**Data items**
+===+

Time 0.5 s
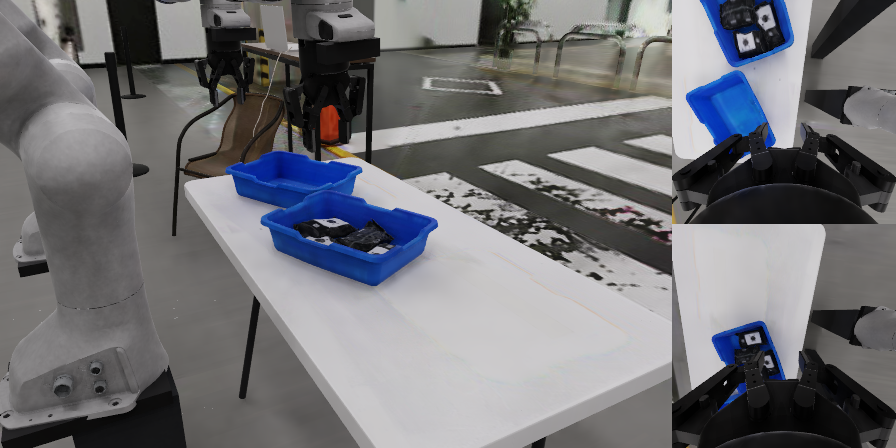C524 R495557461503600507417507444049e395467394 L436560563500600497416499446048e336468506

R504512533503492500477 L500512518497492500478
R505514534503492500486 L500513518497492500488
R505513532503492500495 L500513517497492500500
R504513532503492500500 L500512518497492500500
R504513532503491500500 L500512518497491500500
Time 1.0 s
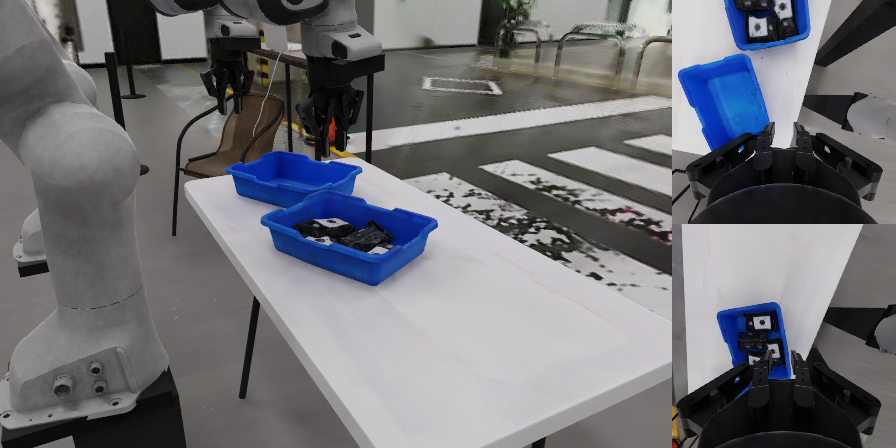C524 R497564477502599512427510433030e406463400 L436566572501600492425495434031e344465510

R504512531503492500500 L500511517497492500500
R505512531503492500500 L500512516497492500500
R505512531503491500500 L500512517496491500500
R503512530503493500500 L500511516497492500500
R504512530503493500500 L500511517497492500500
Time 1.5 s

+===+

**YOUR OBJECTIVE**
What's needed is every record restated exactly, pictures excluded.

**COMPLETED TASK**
Time 0.5 s
C524 R495557461503600507417507444049e395467394 L436560563500600497416499446048e336468506

R504512533503492500477 L500512518497492500478
R505514534503492500486 L500513518497492500488
R505513532503492500495 L500513517497492500500
R504513532503492500500 L500512518497492500500
R504513532503491500500 L500512518497491500500
Time 1.0 s
C524 R497564477502599512427510433030e406463400 L436566572501600492425495434031e344465510

R504512531503492500500 L500511517497492500500
R505512531503492500500 L500512516497492500500
R505512531503491500500 L500512517496491500500
R503512530503493500500 L500511516497492500500
R504512530503493500500 L500511517497492500500
Time 1.5 s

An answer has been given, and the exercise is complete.